Ovvero nuovi modelli imprenditoriali per le imprese sociali al #WIS12.

Il 13 e 14 settembre 2012, a Riva del Garda, si è svolto il X Workshop sull’Impresa Sociale, organizzato da Iris Network. Una delle sessioni della prima giornata, a cura di Ecoliving, era dedicata alle cooperative sociali che gestiscono pubblici esercizi e all’approfondimento delle buone pratiche in questo settore, con attenzione all’impatto sociale ed economico.

Nell’intervento di apertura sono stati sottolineati alcuni aspetti di fondo della sessione, che useremo come griglia di valutazione delle realtà che sono state presentate:

  • la sostenibilità sociale, ed economica di queste strutture,
  • la relazione di queste strutture con un modello di business molto vicino a quello imprenditoriale “che ha obiettivi di profitto”,
  • gli elementi innovativi in queste strutture.

Ape bianca: un progetto del territorio per il territorio

Questo progetto, a cura di Ecoliving di Folì, è un modello di business particolare che racchiude nel suo essere, diversi ambiti commerciali: una caffetteria – spazio eventi, una biottega (uno spazio vendita di prodotti biologici a km 0 sfusi), una libreria diffusa (i libri sono dislocati nello spazio vicino agli argomenti di cui parlano), uno sportello etico. Le motivazioni che hanno spinto alla costruzione di questo spazio sono quelle di dedicare un progetto all’economia civile e alla promozione dei beni territoriali ad alta qualità.

Per quanto riguarda la sostenibilità,  gli spazi per gli eventi e le aree fruibili al pubblico, sono pensati per essere occupati da realtà locali che propongano riflessioni e momenti aggregativi di impatto sociale ed etico. Inoltre, nella scelta dei fornitori dei prodotti presenti nella bottega, viene operata una selezione non esclusivamente sulla base della qualità dei prodotti ma anche dal rispetto dell’ambiente e della comunità, favorendo cooperative di inserimento lavorativo o imprenditori che finanziano o investono in progetti a beneficio della collettività.

Il modello di business, in questo caso, riflette una realtà molto vicina alla classica rappresentazione delle cooperative, con un forte elemento innovativo, il desiderio di porsi al centro di una rete di comunicazione e sviluppo sociale abitata da cooperatori, imprese e cittadini.

Panecotto: promuovere il territorio e il turismo con l’impresa sociale.

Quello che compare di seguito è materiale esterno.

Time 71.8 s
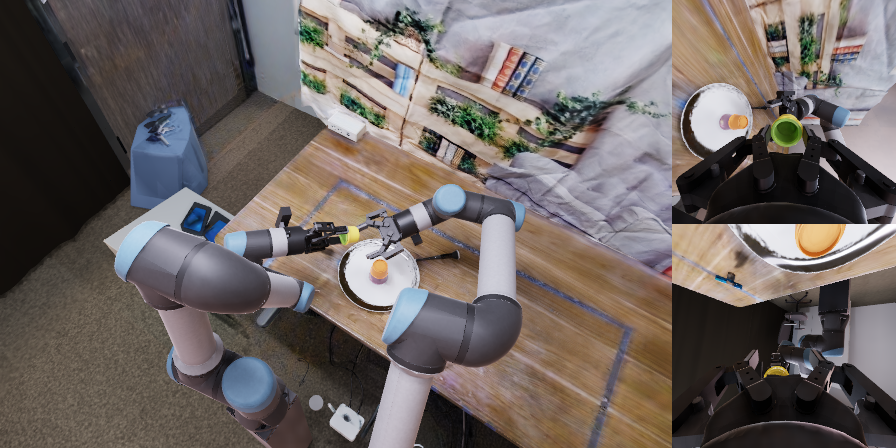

Panecotto è un brand, di proprietà del consorzio la Città Essenziale di Matera. Questo consorzio raggruppa trentadue cooperative con l’obiettivo di promuovere lo sviluppo della cooperazione e favorire la diffusione dei prodotti tipici locali. Le intenzioni del consorzio sono quelle di promuovere il territorio attraverso la diffusione del marchio a livello nazionale, con la proposta e lo sviluppo di un franchising e avvalendosi di un piano marketing ben definito. Nei progetti dei sostenitori, il marchio dovrà posizionarsi in una fascia di mercato di alta qualità e con grande valore aggiunto.

Fin qui, sembra di parlare di una normale esperienza imprenditoriale con obiettivi di profitto. In realtà il progetto nasce dall’esigenza di finanziare i servizi di welfare che non sono più raggiunti da finanziamenti pubblici, in questo senso il termine “profit-for-no-profit” acquista un significato importante e consente di sviluppare una sostenibilità economica importantissima, con grandi risvolti etici e sociali.

Qui il modello di business è fortemente innovativo in quanto  influenzato dalla necessità di un profitto. Il consorzio di cooperative, in realtà, è stato in grado di trasformare la sua forma esteriore, occupandosi di fare profitto, pur tenendo ben in mente l’obiettivo di finanziare la sua mission sociale.

Percorso verso il mutualismo allargato di una cooperativa di consumatori.

CFL (Cooperativa Famiglie Lavoratori) di Treviglio si configura come una classica cooperativa di consumo, dopo alcuni anni della sua storia la mission di questa cooperativa cambia, allargandosi a vari aspetti dei comportamenti di consumo (e non solo) dei soci e di tutta la comunità.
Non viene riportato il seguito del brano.